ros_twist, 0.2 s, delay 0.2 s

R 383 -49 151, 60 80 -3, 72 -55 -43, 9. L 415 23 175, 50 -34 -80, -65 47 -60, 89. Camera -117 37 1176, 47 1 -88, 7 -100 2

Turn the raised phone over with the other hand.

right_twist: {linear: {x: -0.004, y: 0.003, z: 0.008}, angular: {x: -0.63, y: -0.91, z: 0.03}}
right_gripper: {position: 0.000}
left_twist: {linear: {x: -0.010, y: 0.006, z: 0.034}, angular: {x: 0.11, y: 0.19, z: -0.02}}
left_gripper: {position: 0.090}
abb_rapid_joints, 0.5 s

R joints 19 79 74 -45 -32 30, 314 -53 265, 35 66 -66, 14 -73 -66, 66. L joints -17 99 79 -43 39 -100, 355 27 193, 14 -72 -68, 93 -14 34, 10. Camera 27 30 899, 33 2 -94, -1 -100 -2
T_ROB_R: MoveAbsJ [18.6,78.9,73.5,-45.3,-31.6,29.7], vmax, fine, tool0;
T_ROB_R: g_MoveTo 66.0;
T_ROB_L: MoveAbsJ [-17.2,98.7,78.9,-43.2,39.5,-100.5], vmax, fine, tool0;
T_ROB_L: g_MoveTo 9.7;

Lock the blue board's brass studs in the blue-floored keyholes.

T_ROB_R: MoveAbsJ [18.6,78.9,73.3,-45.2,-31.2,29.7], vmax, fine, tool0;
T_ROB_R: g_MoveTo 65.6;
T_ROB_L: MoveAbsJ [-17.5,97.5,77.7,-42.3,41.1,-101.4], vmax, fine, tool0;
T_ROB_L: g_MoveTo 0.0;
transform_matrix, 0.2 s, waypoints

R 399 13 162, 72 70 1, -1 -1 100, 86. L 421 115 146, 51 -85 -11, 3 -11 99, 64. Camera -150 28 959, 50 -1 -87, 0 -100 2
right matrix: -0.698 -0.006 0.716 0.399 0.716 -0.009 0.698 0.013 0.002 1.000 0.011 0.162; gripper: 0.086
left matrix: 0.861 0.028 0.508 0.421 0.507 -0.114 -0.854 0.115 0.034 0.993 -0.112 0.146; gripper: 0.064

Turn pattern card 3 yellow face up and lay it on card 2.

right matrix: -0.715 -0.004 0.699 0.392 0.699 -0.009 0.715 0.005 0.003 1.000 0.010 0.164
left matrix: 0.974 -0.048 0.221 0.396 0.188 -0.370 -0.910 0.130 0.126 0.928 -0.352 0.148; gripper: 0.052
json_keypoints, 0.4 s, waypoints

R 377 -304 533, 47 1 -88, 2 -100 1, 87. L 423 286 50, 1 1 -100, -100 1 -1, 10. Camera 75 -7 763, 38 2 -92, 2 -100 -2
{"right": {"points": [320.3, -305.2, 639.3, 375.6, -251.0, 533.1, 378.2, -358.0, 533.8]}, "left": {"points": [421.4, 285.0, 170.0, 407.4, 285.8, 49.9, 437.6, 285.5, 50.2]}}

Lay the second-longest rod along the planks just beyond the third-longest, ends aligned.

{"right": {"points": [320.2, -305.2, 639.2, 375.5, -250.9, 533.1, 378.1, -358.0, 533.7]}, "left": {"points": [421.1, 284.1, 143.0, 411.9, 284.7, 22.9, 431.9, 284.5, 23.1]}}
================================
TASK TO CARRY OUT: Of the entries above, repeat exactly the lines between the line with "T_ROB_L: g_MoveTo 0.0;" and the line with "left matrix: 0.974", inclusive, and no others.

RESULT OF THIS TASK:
T_ROB_L: g_MoveTo 0.0;
transform_matrix, 0.2 s, waypoints

R 399 13 162, 72 70 1, -1 -1 100, 86. L 421 115 146, 51 -85 -11, 3 -11 99, 64. Camera -150 28 959, 50 -1 -87, 0 -100 2
right matrix: -0.698 -0.006 0.716 0.399 0.716 -0.009 0.698 0.013 0.002 1.000 0.011 0.162; gripper: 0.086
left matrix: 0.861 0.028 0.508 0.421 0.507 -0.114 -0.854 0.115 0.034 0.993 -0.112 0.146; gripper: 0.064

Turn pattern card 3 yellow face up and lay it on card 2.

right matrix: -0.715 -0.004 0.699 0.392 0.699 -0.009 0.715 0.005 0.003 1.000 0.010 0.164
left matrix: 0.974 -0.048 0.221 0.396 0.188 -0.370 -0.910 0.130 0.126 0.928 -0.352 0.148; gripper: 0.052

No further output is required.